Text Classification: Cross-Lingual Transfer
Using language-specific RoBERTa transformers for English, Spanish, French, and Japanese on Amazon Reviews sentiment classification:
F1 Scores (Coarse-grained, with Wikipedia anchors):
Decoder | Encoder | Absolute | Relative |
---|---|---|---|
English | English | 91.54±0.58 | 90.45±0.52 |
English | Spanish | 43.67±1.09 | 78.53±0.30 |
English | French | 54.41±1.61 | 70.41±0.57 |
English | Japanese | 48.72±0.90 | 66.31±0.80 |
This demonstrates zero-shot cross-lingual transfer: a classifier trained on English can make predictions on Spanish, French, or Japanese text with reasonable accuracy using relative representations, while absolute representations fail completely.
Text Classification: Cross-Architecture Transfer
Using different BERT variants (bert-base-cased, bert-base-uncased, ELECTRA, RoBERTa) on English text classification:
F1 Scores (averaged over 3 datasets):
Type | TREC | DBpedia | Amazon Coarse |
---|---|---|---|
Non-Stitch (Abs.) | 91.70±1.39 | 98.62±0.58 | 87.81±1.58 |
Stitch (Abs.) | 21.49±3.64 | 6.96±1.46 | 49.58±2.95 |
Non-Stitch (Rel.) | 88.08±1.37 | 97.42±2.05 | 85.08±1.93 |
Stitch (Rel.) | 75.89±5.38 | 80.47±21.14 | 72.37±7.32 |
Relative representations enable stitching across different transformer architectures, while absolute representations fail catastrophically.

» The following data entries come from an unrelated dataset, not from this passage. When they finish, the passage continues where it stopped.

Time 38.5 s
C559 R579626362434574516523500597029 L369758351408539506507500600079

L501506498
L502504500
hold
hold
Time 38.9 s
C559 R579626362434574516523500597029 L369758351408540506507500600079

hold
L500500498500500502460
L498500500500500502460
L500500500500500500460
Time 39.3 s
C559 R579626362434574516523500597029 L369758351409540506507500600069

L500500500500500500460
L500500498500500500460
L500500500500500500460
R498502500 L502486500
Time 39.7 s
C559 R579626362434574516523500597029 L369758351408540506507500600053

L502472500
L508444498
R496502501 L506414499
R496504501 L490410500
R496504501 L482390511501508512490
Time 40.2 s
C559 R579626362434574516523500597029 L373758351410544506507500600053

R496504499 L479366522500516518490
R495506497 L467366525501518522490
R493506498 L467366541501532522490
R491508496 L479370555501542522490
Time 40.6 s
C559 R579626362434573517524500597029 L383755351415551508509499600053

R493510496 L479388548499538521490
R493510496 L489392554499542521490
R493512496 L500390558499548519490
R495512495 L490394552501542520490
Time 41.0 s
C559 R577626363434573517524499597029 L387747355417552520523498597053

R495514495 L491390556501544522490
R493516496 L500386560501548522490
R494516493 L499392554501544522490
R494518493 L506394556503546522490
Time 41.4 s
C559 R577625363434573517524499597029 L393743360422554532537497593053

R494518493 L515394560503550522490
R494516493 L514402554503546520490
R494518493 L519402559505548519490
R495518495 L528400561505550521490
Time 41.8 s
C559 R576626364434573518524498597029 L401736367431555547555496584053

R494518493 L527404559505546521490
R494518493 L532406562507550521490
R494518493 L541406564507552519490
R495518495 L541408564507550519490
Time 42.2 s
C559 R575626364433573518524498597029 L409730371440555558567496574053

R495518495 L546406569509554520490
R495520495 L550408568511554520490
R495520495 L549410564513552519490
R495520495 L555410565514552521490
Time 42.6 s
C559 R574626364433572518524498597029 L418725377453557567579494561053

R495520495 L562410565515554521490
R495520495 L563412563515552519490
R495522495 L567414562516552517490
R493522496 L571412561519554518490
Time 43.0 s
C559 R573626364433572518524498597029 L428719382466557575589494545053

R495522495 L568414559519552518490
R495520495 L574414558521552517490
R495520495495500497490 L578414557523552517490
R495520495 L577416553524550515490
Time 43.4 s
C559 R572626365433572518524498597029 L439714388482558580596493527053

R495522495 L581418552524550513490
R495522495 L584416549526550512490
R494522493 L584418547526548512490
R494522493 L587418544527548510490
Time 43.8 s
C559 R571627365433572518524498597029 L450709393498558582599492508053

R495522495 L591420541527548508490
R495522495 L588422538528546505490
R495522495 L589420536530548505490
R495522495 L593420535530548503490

Image Classification: Cross-Dataset Transfer
Using pre-trained vision transformers (ViT variants, RexNet) trained on ImageNet, with decoders trained on CIFAR-100:
F1 Scores (CIFAR-100 coarse-grained):
Decoder | Encoder | Absolute | Relative |
---|---|---|---|
rexnet-100 | rexnet-100 | 82.06±0.15 | 80.22±0.28 |
rexnet-100 | vit-base-patch16-224 | - | 76.81±0.49 |
vit-base-patch16-224 | vit-base-patch16-224 | 93.15±0.05 | 91.94±0.10 |
vit-base-patch16-224 | vit-base-resnet50-384 | 6.21±0.33 | 81.42±0.38 |
vit-base-patch16-224 | vit-small-patch16-224 | - | 84.29±0.86 |
Remarkably, relative representations enable:
- Zero-shot transfer from ImageNet to CIFAR-100 using frozen encoders
- Stitching across different architectures with varying latent dimensions
- Performance degradation is modest (typically 5-15%) compared to matched encoder-decoder pairs
Key Findings
-
Angle preservation is pervasive: Across multiple modalities (images, text, graphs), architectures (CNNs, transformers, GNNs), and tasks (classification, reconstruction), neural networks trained on similar data produce latent spaces that preserve angles between embeddings.
- Relative representations enable zero-shot stitching: By encoding data relative to anchor points, we can stitch together encoders and decoders from:
- Different random seeds
- Different architectures (e.g., BERT variants, ViT variants)
- Different languages (English, Spanish, French, Japanese)
- Different datasets (ImageNet → CIFAR)
-
Latent similarity predicts performance: The similarity between relative representations of two models correlates strongly (r=0.955) with their relative performance, providing a differentiable, label-free metric for model evaluation.
-
Training with relative representations is effective: End-to-end training with relative representations achieves comparable performance to standard absolute representations, showing the approach is practical for real applications.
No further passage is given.